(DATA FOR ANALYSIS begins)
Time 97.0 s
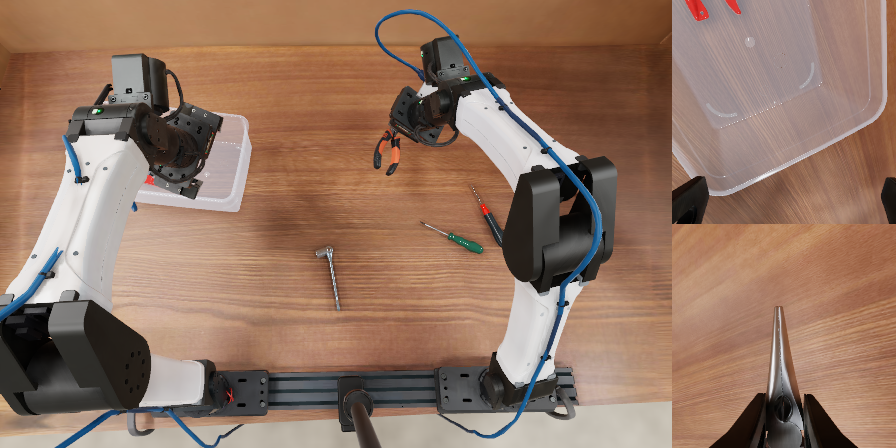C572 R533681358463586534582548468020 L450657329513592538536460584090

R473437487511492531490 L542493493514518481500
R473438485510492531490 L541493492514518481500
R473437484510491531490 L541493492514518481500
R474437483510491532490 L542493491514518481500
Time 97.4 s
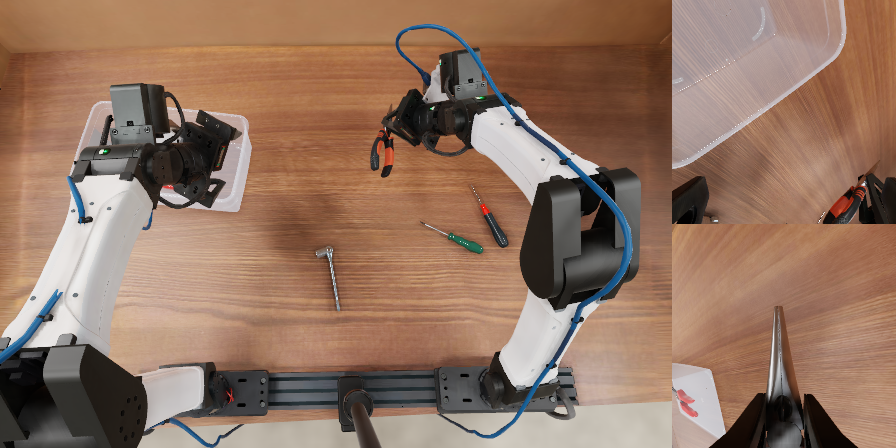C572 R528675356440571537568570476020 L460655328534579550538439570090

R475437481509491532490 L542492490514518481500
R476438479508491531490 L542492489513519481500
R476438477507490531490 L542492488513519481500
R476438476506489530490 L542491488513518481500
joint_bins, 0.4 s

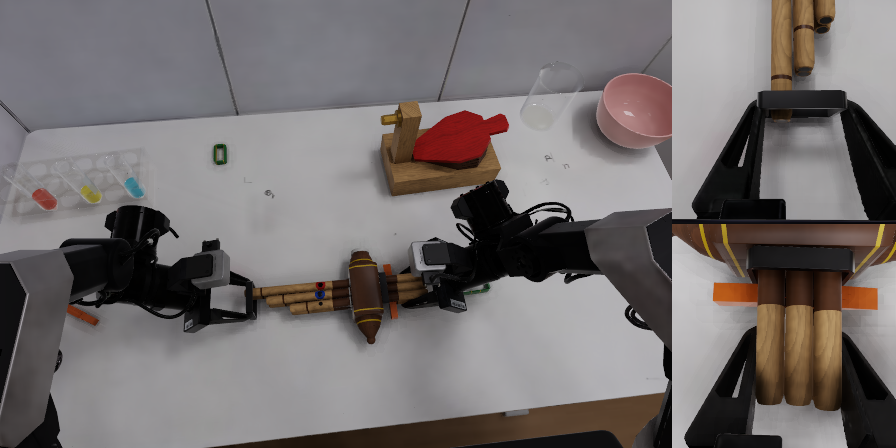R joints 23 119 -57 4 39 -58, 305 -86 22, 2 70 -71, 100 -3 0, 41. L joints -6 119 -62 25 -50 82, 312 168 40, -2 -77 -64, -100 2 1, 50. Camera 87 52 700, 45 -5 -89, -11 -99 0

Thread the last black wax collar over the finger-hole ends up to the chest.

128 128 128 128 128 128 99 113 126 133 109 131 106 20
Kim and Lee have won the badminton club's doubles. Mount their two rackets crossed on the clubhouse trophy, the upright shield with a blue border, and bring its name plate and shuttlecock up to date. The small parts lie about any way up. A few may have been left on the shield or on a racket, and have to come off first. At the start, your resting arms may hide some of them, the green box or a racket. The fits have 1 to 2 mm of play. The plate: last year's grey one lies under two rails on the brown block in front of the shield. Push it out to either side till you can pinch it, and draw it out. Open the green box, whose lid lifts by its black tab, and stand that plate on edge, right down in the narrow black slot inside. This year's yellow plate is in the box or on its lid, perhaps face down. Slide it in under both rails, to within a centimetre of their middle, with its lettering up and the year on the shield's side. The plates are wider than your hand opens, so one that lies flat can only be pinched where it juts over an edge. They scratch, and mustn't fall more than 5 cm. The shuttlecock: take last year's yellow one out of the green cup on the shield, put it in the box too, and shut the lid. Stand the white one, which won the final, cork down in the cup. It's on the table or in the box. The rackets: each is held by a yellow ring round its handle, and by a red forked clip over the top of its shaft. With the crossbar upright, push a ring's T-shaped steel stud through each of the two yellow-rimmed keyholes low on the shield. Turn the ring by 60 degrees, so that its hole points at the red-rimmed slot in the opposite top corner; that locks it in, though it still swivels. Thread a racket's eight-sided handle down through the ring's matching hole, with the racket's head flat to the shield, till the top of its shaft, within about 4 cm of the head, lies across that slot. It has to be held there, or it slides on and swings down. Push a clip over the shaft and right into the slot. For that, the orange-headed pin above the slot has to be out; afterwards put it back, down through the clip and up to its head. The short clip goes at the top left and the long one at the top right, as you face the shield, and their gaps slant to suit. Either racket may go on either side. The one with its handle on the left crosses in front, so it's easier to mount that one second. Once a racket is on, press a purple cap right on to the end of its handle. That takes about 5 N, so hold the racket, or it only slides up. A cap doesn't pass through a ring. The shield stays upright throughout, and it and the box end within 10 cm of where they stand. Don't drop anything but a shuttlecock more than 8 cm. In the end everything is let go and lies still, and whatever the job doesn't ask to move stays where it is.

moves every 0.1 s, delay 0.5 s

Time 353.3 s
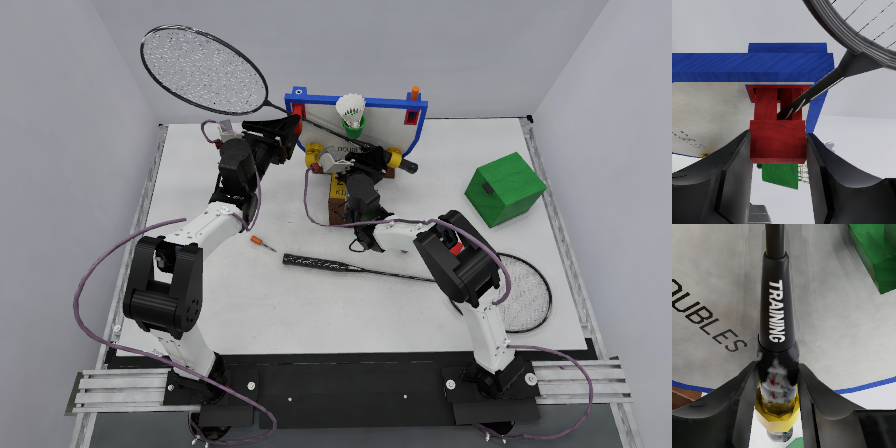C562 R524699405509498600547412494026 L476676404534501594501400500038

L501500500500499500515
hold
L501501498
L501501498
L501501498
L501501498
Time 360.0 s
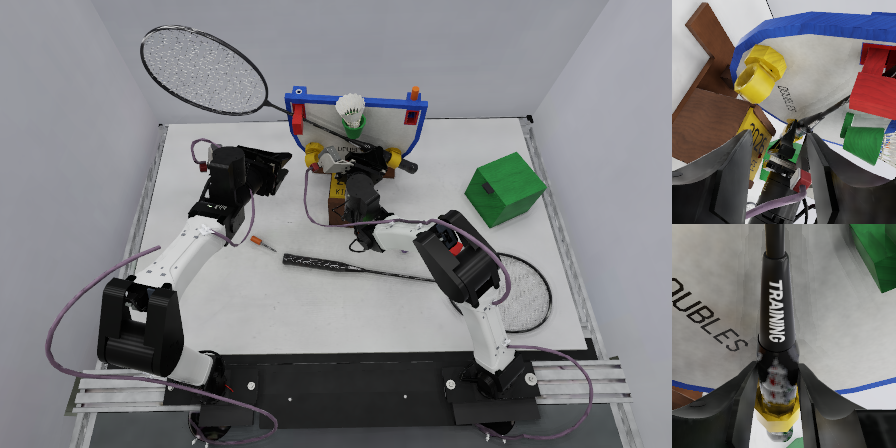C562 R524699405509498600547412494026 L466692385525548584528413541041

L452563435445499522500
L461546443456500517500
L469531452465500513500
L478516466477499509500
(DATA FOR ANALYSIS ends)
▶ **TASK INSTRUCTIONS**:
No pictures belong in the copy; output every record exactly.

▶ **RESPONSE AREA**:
Time 97.0 s
C572 R533681358463586534582548468020 L450657329513592538536460584090

R473437487511492531490 L542493493514518481500
R473438485510492531490 L541493492514518481500
R473437484510491531490 L541493492514518481500
R474437483510491532490 L542493491514518481500
Time 97.4 s
C572 R528675356440571537568570476020 L460655328534579550538439570090

R475437481509491532490 L542492490514518481500
R476438479508491531490 L542492489513519481500
R476438477507490531490 L542492488513519481500
R476438476506489530490 L542491488513518481500
joint_bins, 0.4 s

R joints 23 119 -57 4 39 -58, 305 -86 22, 2 70 -71, 100 -3 0, 41. L joints -6 119 -62 25 -50 82, 312 168 40, -2 -77 -64, -100 2 1, 50. Camera 87 52 700, 45 -5 -89, -11 -99 0

Thread the last black wax collar over the finger-hole ends up to the chest.

128 128 128 128 128 128 99 113 126 133 109 131 106 20
Kim and Lee have won the badminton club's doubles. Mount their two rackets crossed on the clubhouse trophy, the upright shield with a blue border, and bring its name plate and shuttlecock up to date. The small parts lie about any way up. A few may have been left on the shield or on a racket, and have to come off first. At the start, your resting arms may hide some of them, the green box or a racket. The fits have 1 to 2 mm of play. The plate: last year's grey one lies under two rails on the brown block in front of the shield. Push it out to either side till you can pinch it, and draw it out. Open the green box, whose lid lifts by its black tab, and stand that plate on edge, right down in the narrow black slot inside. This year's yellow plate is in the box or on its lid, perhaps face down. Slide it in under both rails, to within a centimetre of their middle, with its lettering up and the year on the shield's side. The plates are wider than your hand opens, so one that lies flat can only be pinched where it juts over an edge. They scratch, and mustn't fall more than 5 cm. The shuttlecock: take last year's yellow one out of the green cup on the shield, put it in the box too, and shut the lid. Stand the white one, which won the final, cork down in the cup. It's on the table or in the box. The rackets: each is held by a yellow ring round its handle, and by a red forked clip over the top of its shaft. With the crossbar upright, push a ring's T-shaped steel stud through each of the two yellow-rimmed keyholes low on the shield. Turn the ring by 60 degrees, so that its hole points at the red-rimmed slot in the opposite top corner; that locks it in, though it still swivels. Thread a racket's eight-sided handle down through the ring's matching hole, with the racket's head flat to the shield, till the top of its shaft, within about 4 cm of the head, lies across that slot. It has to be held there, or it slides on and swings down. Push a clip over the shaft and right into the slot. For that, the orange-headed pin above the slot has to be out; afterwards put it back, down through the clip and up to its head. The short clip goes at the top left and the long one at the top right, as you face the shield, and their gaps slant to suit. Either racket may go on either side. The one with its handle on the left crosses in front, so it's easier to mount that one second. Once a racket is on, press a purple cap right on to the end of its handle. That takes about 5 N, so hold the racket, or it only slides up. A cap doesn't pass through a ring. The shield stays upright throughout, and it and the box end within 10 cm of where they stand. Don't drop anything but a shuttlecock more than 8 cm. In the end everything is let go and lies still, and whatever the job doesn't ask to move stays where it is.

moves every 0.1 s, delay 0.5 s

Time 353.3 s
C562 R524699405509498600547412494026 L476676404534501594501400500038

L501500500500499500515
hold
L501501498
L501501498
L501501498
L501501498
Time 360.0 s
C562 R524699405509498600547412494026 L466692385525548584528413541041

L452563435445499522500
L461546443456500517500
L469531452465500513500
L478516466477499509500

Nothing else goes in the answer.